CAMBRIDGE, Mass. -- While waiting for the assembled reporters to settle in for the post-Selection Sunday show press conference, Harvard coach Tommy Amaker polled the Crimson players at the podium.
“Were you guys surprised to see the 13-seed?” he asked.
None of the five players ventured much of a response. Maybe they weren't surprised that Harvard was awarded a 13-seed in the West Region and a matchup with 4-seed North Carolina on Thursday in Jacksonville, or maybe the surprise hadn't fully set in yet.
Either way, the Crimson will be dancing again for the fourth straight season. And you get the sense talking to them that they would have taken any seed, any matchup.
“We’re excited to keep going,” Amaker said. “I have some history going against North Carolina, so I have a great appreciation for how awesome they've been throughout the history of college basketball.”
Of course, as a former Duke player and assistant coach, Amaker has played the Tar Heels many, many times before. But he’s faced them only once as a head coach, back at Seton Hall in his first stop as a head coach.
Now he’ll have to get Harvard ready to play a North Carolina team that spent most of the season in the AP Top 25, finished 24-11 and made a run all the way to the ACC tournament final before losing to Notre Dame.
Meanwhile, the Crimson (22-7) have had an up-and-down season.
Ranked in the preseason AP Top 25, they promptly lost their second game.
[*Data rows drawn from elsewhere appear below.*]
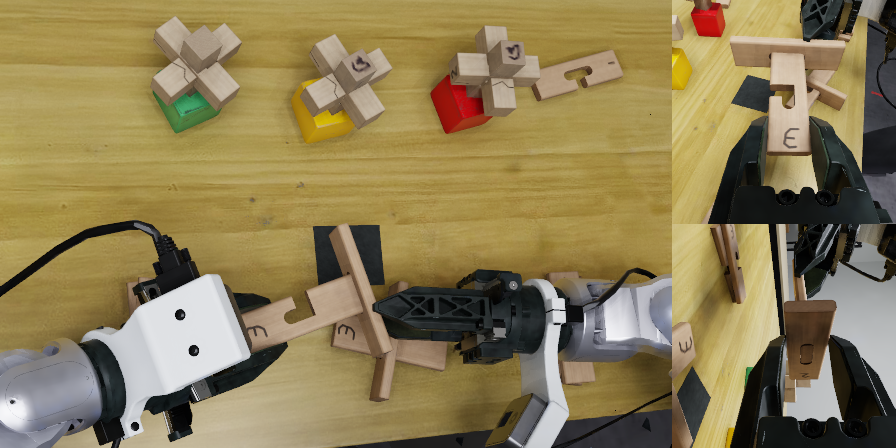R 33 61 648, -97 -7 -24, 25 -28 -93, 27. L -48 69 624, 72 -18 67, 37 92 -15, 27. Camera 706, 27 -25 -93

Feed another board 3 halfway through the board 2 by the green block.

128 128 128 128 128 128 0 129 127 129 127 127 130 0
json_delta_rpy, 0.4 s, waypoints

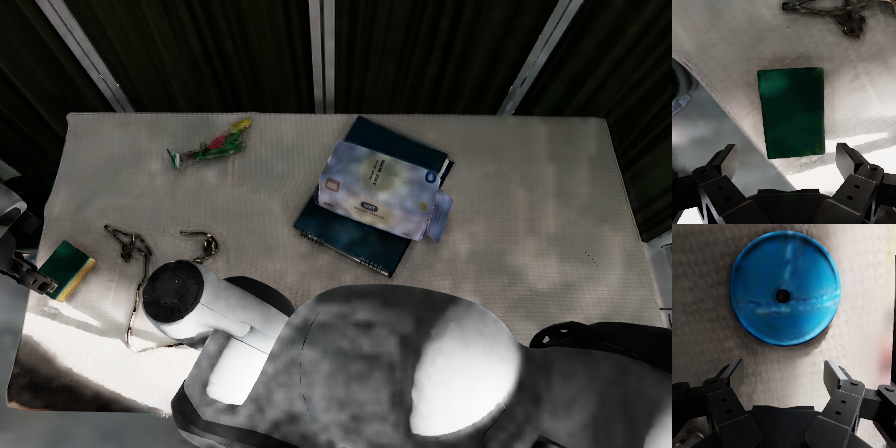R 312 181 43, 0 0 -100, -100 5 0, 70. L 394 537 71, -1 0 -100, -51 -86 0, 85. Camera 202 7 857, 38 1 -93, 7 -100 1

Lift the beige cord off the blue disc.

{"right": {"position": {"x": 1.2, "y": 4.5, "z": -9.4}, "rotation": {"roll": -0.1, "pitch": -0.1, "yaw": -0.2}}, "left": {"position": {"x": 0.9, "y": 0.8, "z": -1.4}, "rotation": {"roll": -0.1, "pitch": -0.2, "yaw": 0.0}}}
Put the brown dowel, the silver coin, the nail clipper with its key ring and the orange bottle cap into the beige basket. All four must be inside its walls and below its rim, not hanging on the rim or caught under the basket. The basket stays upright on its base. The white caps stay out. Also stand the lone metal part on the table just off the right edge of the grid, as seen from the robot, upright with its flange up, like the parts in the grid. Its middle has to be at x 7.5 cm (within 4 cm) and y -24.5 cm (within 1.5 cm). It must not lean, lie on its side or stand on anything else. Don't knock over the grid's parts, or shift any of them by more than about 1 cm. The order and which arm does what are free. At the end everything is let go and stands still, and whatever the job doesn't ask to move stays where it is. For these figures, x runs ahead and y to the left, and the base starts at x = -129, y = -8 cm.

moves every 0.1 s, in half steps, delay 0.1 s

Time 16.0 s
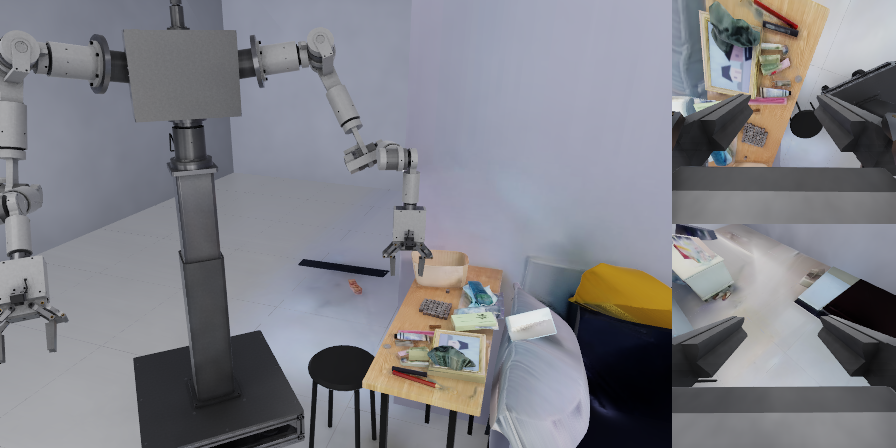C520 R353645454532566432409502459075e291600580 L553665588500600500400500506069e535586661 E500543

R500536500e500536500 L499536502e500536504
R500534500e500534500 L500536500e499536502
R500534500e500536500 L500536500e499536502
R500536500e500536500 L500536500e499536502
Leading the Ivy League race entering the last weekend of the season, they promptly lost at home to Yale and needed a win over Brown and a Dartmouth upset of Yale to even force a playoff.
“I think we've lacked consistency through the season,” senior co-captain Steve Moundou-Missi said. “[But] I think we did what we should've done.”
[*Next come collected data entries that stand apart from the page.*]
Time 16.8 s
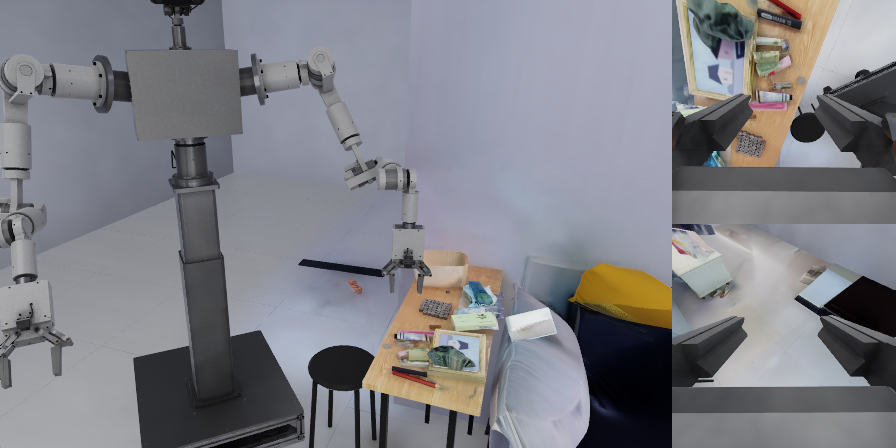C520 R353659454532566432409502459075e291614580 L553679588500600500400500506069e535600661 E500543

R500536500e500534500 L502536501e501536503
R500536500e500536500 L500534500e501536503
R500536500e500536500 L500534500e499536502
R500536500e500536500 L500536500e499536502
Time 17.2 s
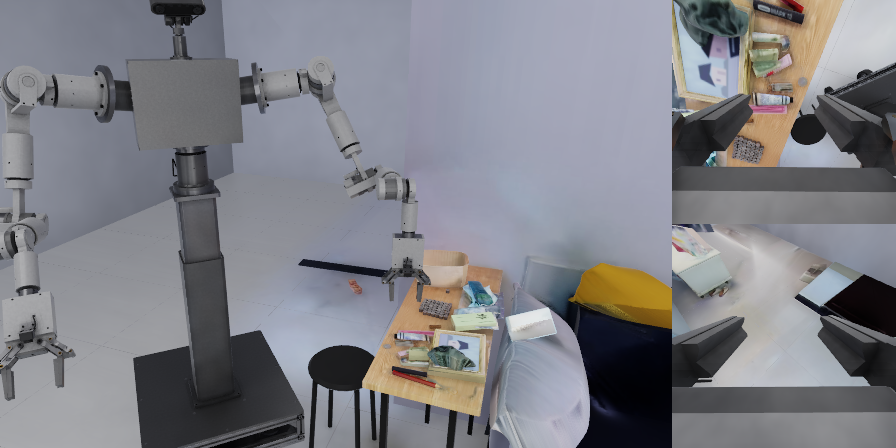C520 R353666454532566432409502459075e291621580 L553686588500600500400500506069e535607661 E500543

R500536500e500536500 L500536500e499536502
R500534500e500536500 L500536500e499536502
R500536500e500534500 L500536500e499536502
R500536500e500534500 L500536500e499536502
Including winning the taut playoff game with Yale, a victory that means Harvard’s seniors leave school as the first recruiting class to play in the Big Dance in every year in Cambridge. Wesley Saunders said the senior class felt a special sense of responsibility to make that happen, to continue what previous classes had started.
“This was the dream we all had when we came to Harvard, to have this level of success,” Saunders said. “And just to be able to see it all happen is great. We worked so hard for all of this.”
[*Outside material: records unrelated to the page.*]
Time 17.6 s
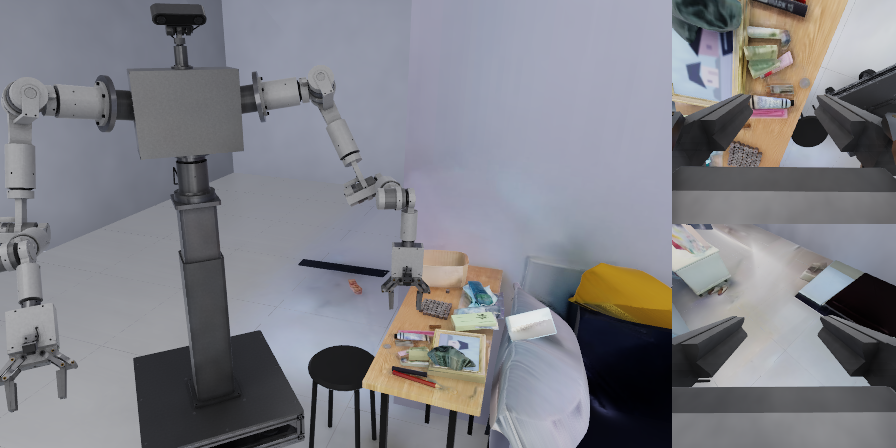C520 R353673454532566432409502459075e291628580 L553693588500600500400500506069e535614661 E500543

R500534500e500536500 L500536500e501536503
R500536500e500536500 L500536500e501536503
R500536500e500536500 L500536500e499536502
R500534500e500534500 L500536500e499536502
Now there’s new work to do. Moundou-Missi admitted Sunday night that he knows almost nothing about North Carolina, including who the Tar Heels’ starters are.
All he knows is that they’re big, strong on the boards and fast in transition.
The Crimson hope that their experience in the past three seasons, playing and beating teams like New Mexico and Cincinnati, will help Thursday.
“We learned from it definitely, and we’ll keep that in mind for the game against UNC,” Moundou-Missi said. “[We have to] give more effort, play smarter, not pick up silly fouls, because your time on the floor is precious.”
Time is quickly running out for Harvard’s senior class, and they know it.
“Luckily, the journey’s not over,” Moundou-Missi said. “One of our goals was to advance to the NCAA tournament, and that doesn't mean only mean qualify for the NCAA tournament. It also means progress into the tournament.”